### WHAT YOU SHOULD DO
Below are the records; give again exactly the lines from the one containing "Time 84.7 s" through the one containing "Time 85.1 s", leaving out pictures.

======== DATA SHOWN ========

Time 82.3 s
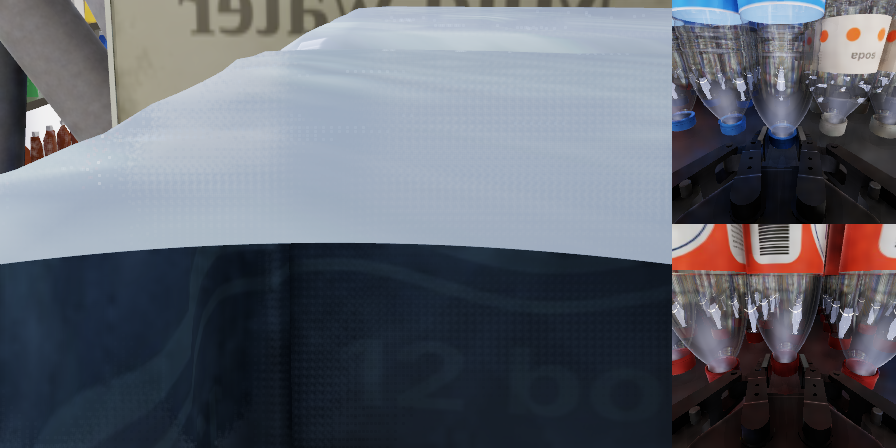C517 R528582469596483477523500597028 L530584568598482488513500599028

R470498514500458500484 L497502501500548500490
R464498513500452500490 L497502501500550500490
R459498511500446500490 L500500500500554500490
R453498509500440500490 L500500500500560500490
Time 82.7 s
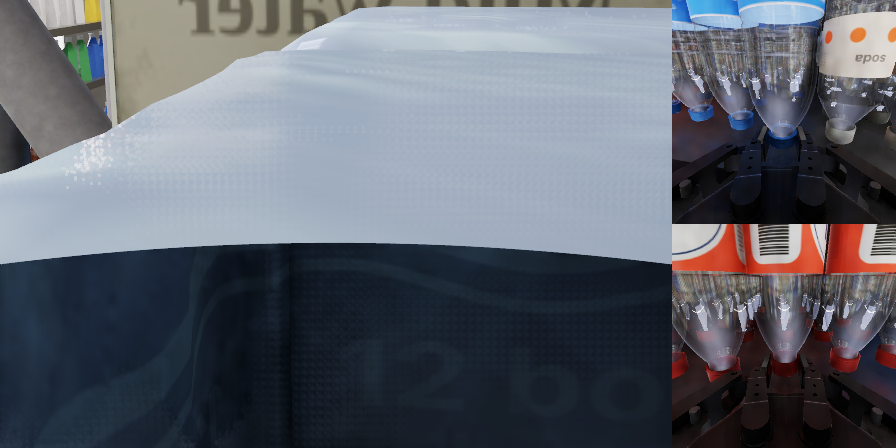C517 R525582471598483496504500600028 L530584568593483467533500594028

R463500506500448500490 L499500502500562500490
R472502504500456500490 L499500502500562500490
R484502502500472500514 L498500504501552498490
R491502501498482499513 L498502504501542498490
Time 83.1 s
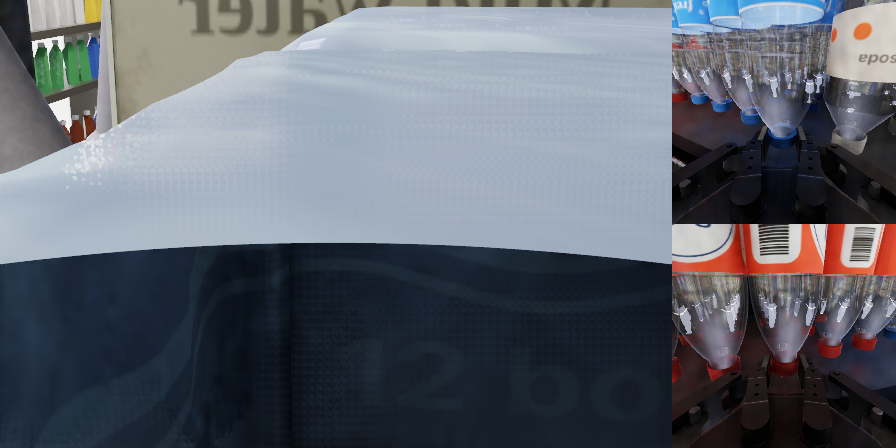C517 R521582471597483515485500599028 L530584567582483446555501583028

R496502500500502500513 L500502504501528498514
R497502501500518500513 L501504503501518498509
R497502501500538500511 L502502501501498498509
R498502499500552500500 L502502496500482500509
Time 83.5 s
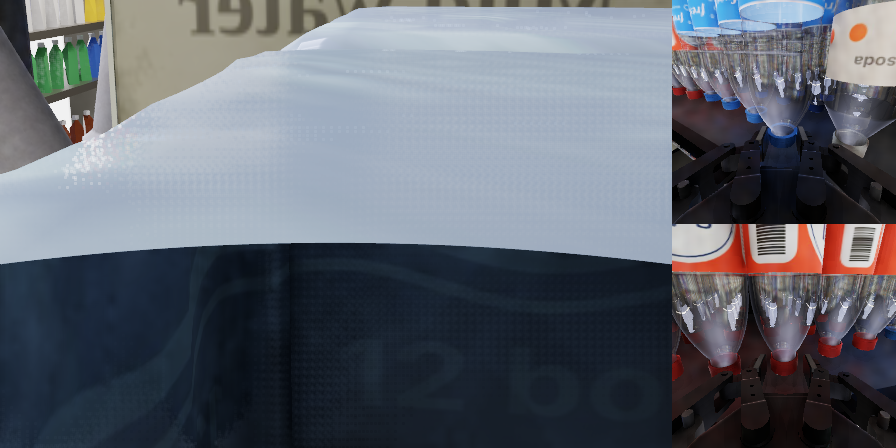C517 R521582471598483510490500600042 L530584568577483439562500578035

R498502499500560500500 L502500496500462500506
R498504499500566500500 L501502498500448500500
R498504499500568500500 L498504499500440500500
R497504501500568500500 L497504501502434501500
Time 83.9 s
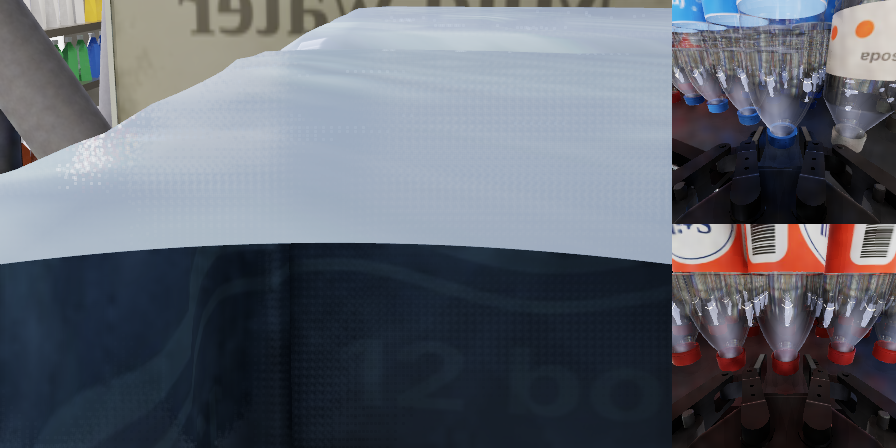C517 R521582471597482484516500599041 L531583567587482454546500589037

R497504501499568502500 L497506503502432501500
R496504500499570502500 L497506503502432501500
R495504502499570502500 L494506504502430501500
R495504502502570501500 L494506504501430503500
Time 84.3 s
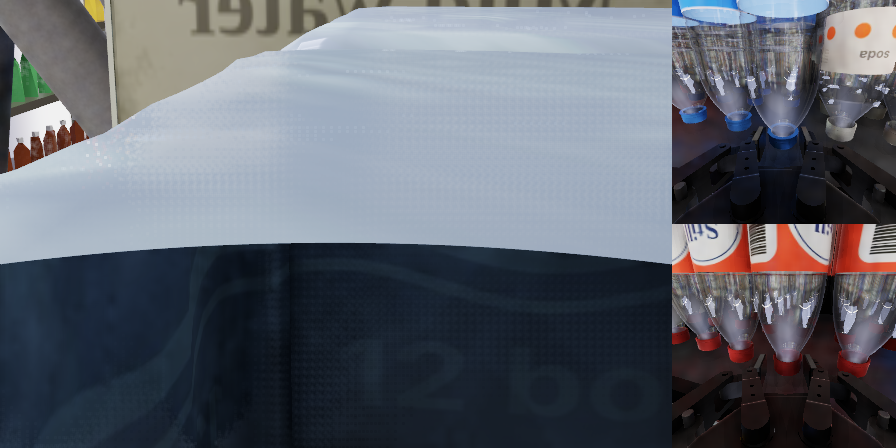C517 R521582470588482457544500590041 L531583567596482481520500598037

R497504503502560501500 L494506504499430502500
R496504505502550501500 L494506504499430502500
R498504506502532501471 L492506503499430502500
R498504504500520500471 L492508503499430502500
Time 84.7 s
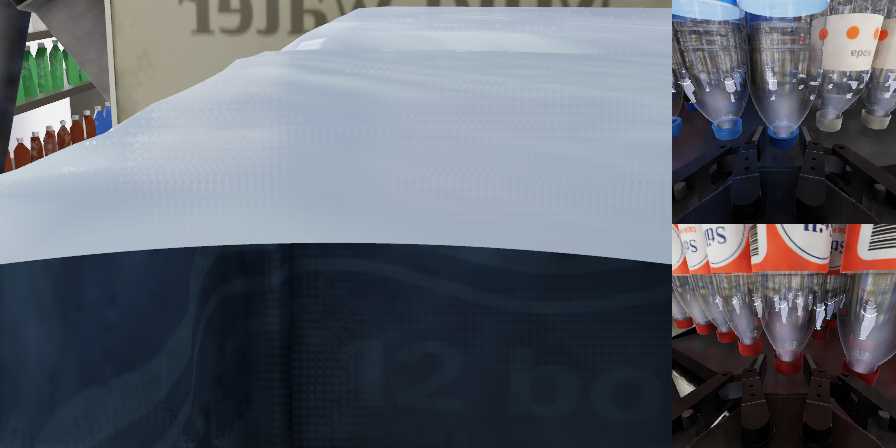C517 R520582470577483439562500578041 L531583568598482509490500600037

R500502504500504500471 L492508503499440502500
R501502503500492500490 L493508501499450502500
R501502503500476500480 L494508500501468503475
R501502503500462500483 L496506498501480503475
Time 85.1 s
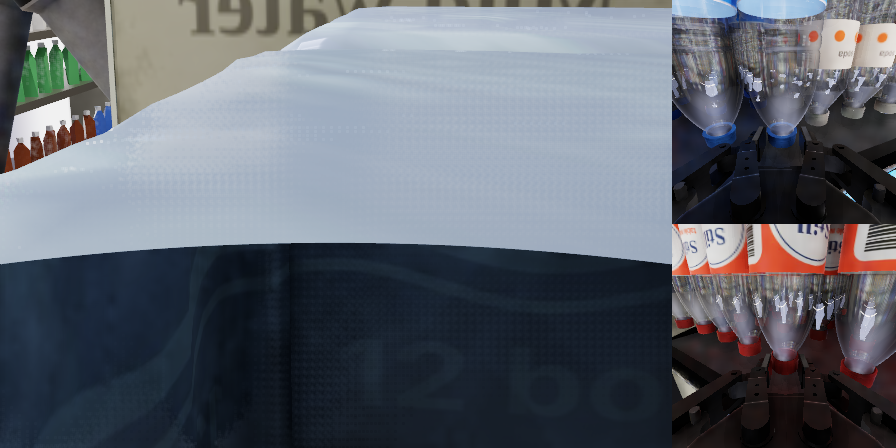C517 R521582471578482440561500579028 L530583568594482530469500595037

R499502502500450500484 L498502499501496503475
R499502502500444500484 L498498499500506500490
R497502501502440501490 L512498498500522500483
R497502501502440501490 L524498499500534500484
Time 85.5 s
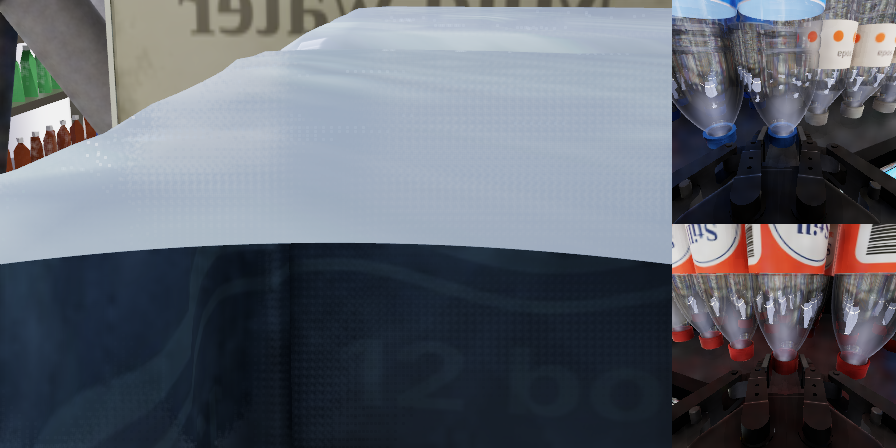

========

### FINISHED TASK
Time 84.7 s
C517 R520582470577483439562500578041 L531583568598482509490500600037

R500502504500504500471 L492508503499440502500
R501502503500492500490 L493508501499450502500
R501502503500476500480 L494508500501468503475
R501502503500462500483 L496506498501480503475
Time 85.1 s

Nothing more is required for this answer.